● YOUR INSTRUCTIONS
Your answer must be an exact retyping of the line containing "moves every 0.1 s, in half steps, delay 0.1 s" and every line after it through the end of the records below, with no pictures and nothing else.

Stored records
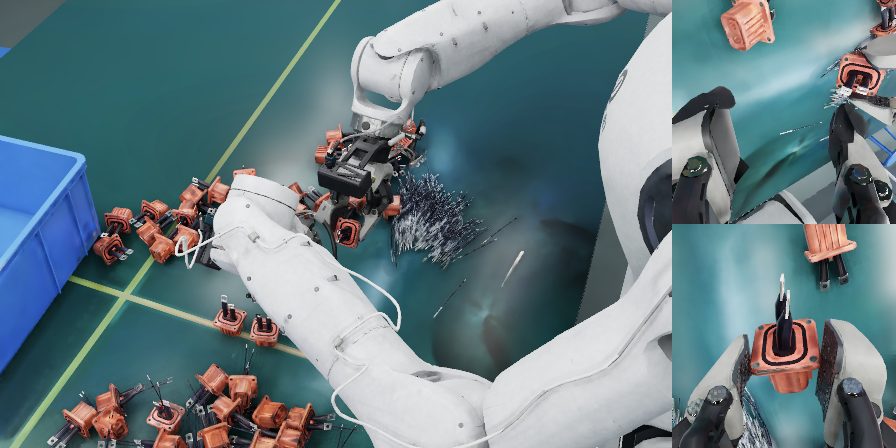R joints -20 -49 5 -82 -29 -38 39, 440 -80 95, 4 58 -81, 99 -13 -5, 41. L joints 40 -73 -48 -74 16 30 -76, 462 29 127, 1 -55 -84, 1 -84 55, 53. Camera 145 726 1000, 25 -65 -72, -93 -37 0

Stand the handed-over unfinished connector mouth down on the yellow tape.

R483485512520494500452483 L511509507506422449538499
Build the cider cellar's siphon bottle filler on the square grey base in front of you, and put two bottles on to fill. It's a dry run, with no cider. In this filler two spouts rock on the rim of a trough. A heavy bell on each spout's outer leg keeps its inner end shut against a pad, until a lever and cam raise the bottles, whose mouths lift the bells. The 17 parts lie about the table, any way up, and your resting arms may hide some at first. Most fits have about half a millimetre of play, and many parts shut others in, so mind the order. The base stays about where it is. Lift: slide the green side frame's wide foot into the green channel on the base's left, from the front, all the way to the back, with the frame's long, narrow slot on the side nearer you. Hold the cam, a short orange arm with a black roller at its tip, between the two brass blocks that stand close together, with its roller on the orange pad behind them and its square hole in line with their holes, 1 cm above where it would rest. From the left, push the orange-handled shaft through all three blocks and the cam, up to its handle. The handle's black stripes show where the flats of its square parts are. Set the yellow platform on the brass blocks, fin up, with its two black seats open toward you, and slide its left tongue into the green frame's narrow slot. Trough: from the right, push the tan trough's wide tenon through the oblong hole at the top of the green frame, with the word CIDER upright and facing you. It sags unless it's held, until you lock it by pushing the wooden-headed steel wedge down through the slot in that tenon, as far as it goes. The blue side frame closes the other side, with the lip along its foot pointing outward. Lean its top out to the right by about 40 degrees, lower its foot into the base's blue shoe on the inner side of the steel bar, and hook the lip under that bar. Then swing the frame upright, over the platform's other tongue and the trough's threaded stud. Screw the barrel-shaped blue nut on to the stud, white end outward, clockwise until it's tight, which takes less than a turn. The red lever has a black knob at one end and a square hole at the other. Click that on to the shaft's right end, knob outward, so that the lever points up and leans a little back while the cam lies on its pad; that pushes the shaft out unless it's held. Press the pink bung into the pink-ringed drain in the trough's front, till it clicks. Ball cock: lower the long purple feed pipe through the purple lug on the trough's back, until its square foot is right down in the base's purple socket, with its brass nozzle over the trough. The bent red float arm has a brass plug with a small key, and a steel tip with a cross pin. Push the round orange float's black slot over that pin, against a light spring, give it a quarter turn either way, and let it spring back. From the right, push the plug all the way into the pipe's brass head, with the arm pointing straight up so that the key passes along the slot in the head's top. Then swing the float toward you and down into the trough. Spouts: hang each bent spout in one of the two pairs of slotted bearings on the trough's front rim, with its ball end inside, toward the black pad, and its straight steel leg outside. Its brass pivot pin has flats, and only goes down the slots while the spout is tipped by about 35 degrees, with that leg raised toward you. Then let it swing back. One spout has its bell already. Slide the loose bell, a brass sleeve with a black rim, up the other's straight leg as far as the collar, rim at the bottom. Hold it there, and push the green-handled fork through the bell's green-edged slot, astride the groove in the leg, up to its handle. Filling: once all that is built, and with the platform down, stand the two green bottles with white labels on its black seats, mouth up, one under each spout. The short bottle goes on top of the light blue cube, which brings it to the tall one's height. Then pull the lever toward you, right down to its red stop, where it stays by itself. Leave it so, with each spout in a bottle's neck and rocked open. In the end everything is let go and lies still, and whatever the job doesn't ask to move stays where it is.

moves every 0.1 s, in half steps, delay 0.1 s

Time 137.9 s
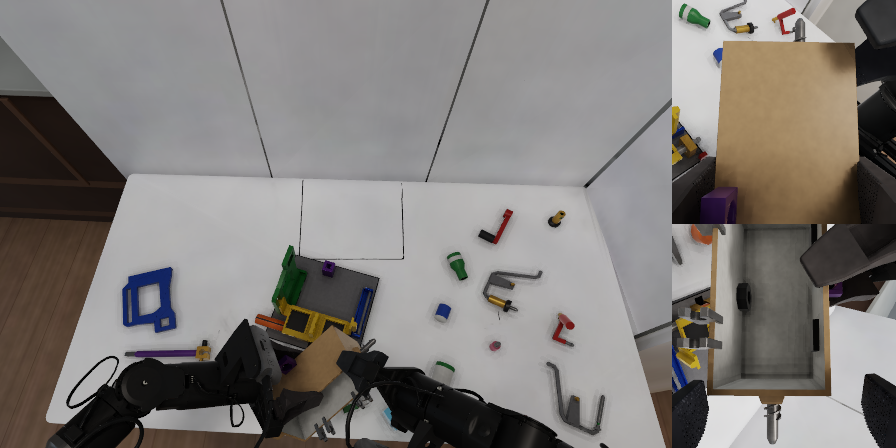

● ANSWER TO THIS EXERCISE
moves every 0.1 s, in half steps, delay 0.1 s

Time 137.9 s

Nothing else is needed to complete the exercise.